Recently I saw someone who created a bot for getting updates on rental apartments. This bot sends Telegram messages based on your parameters such as how many rooms, which city, elevator or not, etc.

I thought this was interesting and wanted to learn a bit about how one would do such a thing.
Quickly I learned that this is unethical and probably not legal and outside the terms of service. But I was still interested in the technical side.

One might think they can simply run some wget/curl/python requests or something similar, but this doesn’t give you the expected results when running against modern websites like Facebook that rely heavily on JavaScript.

Facebook and other sites are basically mini-applications running in your browser. When you visit Facebook, the initial HTML is pretty much empty - everything you see gets loaded by JavaScript after the page loads. So your simple HTTP request just gets you a skeleton page with none of the actual content you’re trying to scrape.

So maybe you’re thinking “okay, I’ll just use browser automation tools like Playwright, Puppeteer, or Selenium to solve this JavaScript problem.” But even if you overcome the dynamic loading, you’ll quickly run into the next wall.

Websites really don’t want you scraping them. They’ll check if you’re making requests too fast, if your browser fingerprint looks suspicious, or if you’re missing those subtle behavioral patterns that make you look human.

Some sites will even serve you completely different content if they suspect you’re a bot, or just throw a CAPTCHA at you to stop you dead in your tracks.

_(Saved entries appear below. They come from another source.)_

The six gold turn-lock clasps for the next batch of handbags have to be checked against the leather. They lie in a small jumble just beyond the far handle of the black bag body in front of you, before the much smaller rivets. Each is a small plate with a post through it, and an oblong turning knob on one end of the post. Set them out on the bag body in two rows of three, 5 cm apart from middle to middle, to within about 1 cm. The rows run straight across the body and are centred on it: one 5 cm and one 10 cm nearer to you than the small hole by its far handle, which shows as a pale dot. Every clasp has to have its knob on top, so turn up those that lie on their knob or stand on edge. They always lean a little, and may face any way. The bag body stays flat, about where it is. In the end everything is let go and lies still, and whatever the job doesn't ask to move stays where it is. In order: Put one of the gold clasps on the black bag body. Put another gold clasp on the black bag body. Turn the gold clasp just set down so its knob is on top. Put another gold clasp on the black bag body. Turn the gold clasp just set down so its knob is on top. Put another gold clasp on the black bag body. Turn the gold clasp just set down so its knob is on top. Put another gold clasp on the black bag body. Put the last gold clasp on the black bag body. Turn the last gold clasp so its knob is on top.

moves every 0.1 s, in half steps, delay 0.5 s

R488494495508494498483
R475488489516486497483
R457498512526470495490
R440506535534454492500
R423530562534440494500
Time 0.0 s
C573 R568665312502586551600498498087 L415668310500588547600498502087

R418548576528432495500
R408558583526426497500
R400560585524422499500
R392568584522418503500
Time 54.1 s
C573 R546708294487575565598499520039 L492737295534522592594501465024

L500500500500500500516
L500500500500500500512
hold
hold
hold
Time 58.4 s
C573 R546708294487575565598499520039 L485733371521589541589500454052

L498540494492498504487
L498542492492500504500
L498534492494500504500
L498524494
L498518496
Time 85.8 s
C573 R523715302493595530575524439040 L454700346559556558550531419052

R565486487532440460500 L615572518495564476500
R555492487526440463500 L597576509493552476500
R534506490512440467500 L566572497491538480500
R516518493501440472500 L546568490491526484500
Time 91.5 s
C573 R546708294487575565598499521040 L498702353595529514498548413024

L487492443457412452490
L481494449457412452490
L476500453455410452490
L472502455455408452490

You might be sneaky and think - Let’s use Lambda or some cloud service so my IP will constantly change. Again, they have probably already faced this issue and you won’t even be able to send a GET request to Facebook from many cloud providers, as Facebook has simply blocked those known IP ranges.

Ok so this is clearly a difficult task, but googling around you can find businesses that seem to sell you the ability to scrape data from Facebook / LinkedIn and other popular websites that contain gold mines of personal information.

I stumbled across the “REDACTED” company which does exactly this. Looking at their website they advertise about having 150 million different residential IP addresses. - Wow, how does one get 150 million residential IPs? That would certainly make scraping much easier.

TLDR: Well the answer, after some digging around, is that some free VPN services, in addition to giving you “free” VPN access, are quietly turning your computer into their slave. They rent out your internet connection to companies who need residential IPs, effectively transforming your home computer into an Facebook stalker or LinkedIn data harvester.

You might have seen something similar when installing Adobe Reader in the past, it would auto-select and try to install McAfee on your computer. This is basically that same trick, but even dirtier.

Sadly, if something is too good to be true, it probably is.